September 15, 2022
As part of the launch of the ‘Route des POTEs’ project, supported by the POTEs network (Pionniers Ordinaires de la Transition Ecologique — Ordinary Pioneers of Ecological Transition) with our home region of Bourgogne-Franche-Comté, and in partnership with the ADEME (the French Environment and Energy Management Agency), we decided to give one of the members of the network free rein.
Hervé Maillot, a long-time supporter of Energy Cities, encourages us to take a step back and take a wider view, extending beyond the current energy situation, which is so full of frenzy, panic, tension and frustration. He also reinvents and tests new ways of organising work in the education sector on a daily basis. He has been involved in local development in a number of ways, from micro-farms to local currency. He is also the co-author of our 30 proposals for the energy transition.
We asked him how he felt about today’s main issue, one which is likely to guide our decisions in the years to come. His response was similar to the new initiative launched by the pioneers from the other side of the Channel with Rob Hopkins, One street at a time. And we are on board!
When thinking, acting and interacting in a public, physical, political and democratic arena, there are two ways of doing things: ‘acting with’ or ‘acting without’. Acting ‘without’ means acting ‘against’, through conflict, acting ‘alone’, through seclusion, or acting ‘for’, through power.
These approaches can lead an area can struggle, to be surrounded with borders, to become an area of exclusion that limits relational and mental freedom, or to be a catchment area, first sought after, then conquered, then controlled.
If you want to ‘act against’, ‘act alone’ or ‘act for’ while working with others, you need to be similar, and you need to think the same way. And it’s not a question of for better or for worse. In all three cases, a great part of the diversity of the population is fought against, excluded or ignored, and many other people, with their energy, imagination and aspirations, are considered negative, inferior or even irrelevant.
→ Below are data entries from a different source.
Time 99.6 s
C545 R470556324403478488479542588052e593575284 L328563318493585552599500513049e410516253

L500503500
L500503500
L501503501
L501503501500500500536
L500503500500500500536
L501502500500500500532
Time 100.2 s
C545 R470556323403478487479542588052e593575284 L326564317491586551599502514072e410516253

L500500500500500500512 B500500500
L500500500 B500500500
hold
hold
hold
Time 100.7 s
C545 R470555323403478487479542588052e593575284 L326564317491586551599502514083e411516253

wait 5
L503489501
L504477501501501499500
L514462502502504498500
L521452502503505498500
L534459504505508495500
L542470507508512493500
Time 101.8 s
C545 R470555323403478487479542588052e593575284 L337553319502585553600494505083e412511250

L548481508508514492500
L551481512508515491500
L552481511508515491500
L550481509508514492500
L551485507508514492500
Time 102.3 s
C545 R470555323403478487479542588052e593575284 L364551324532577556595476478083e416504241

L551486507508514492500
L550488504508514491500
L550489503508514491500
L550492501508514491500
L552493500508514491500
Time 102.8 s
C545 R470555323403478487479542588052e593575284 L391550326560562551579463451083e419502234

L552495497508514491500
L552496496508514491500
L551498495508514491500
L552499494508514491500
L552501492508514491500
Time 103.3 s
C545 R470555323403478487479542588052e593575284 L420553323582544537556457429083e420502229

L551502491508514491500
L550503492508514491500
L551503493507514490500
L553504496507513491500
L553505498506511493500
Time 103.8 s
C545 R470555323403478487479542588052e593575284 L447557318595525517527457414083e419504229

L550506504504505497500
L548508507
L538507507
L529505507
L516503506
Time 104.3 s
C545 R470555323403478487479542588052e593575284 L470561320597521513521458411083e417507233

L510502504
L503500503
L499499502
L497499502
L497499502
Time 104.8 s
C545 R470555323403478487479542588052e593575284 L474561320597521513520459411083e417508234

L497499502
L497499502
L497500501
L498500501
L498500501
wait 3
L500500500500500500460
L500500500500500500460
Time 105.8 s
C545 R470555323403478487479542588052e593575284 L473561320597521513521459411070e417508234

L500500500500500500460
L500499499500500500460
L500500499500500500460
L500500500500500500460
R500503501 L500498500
And a great deal of uniqueness, a whole range of possibilities, and, in short, a whole spectrum of organic life, is undermined and wasted.
So it’s high time we start acting ‘with’… With our next-door neighbours and our local community, as they come and as they are.
But it’s not always that simple. You don’t choose your family and very few people choose their neighbours. And the time we spend on virtual friendships on social media has greatly reduced the time we spend connecting with those around us, with our local community. We also spend less time understanding, especially considering that we are supposed to be a highly civilised society.
Now is the time to take back control. Together, within our immediate physical and social environments.
Regain control of our future. Go back to playing our own individual part, wherever possible, as part of a collective movement.
Seize the reins just like grabbing a tool. Reawaken our passion and respond to the primordial need to design, produce, improve, preserve, enhance and repair; with a sense of joy in our actions and an inspiring economy of resources. We must stop living like the multitude of isolated recluses that the outsourcing mentality and the domination of the customer-supplier relationship have turned us into.
We need to work together, with our neighbours. To renew relationships between people who share the same living spaces, the same neighbourhood, the same daily realities and who, as we so often forget, share the same common fate. To re-establish interdependence as a principle of life and a guarantee of survival. To establish a culture of cooperation and mutual support. Regardless of where we come from or where we are going. Work together with humility.
Local authorities, although often pioneers, cannot achieve the transition alone, with an ‘acting for’ logic. They can and must rely on the immense diversity of their population. They can and must encourage and motivate people to act, give them the necessary tools and support to succeed. Put them in a position to transform homes, neighbourhoods and even entire cities. They can and must involve local residents, economic players and organisations much more closely, and coordinate everything with a shared set of ethics.
We need to act together now, act ‘with’, while there is still time. But is it enough to shift from territorial governance to territorial unity?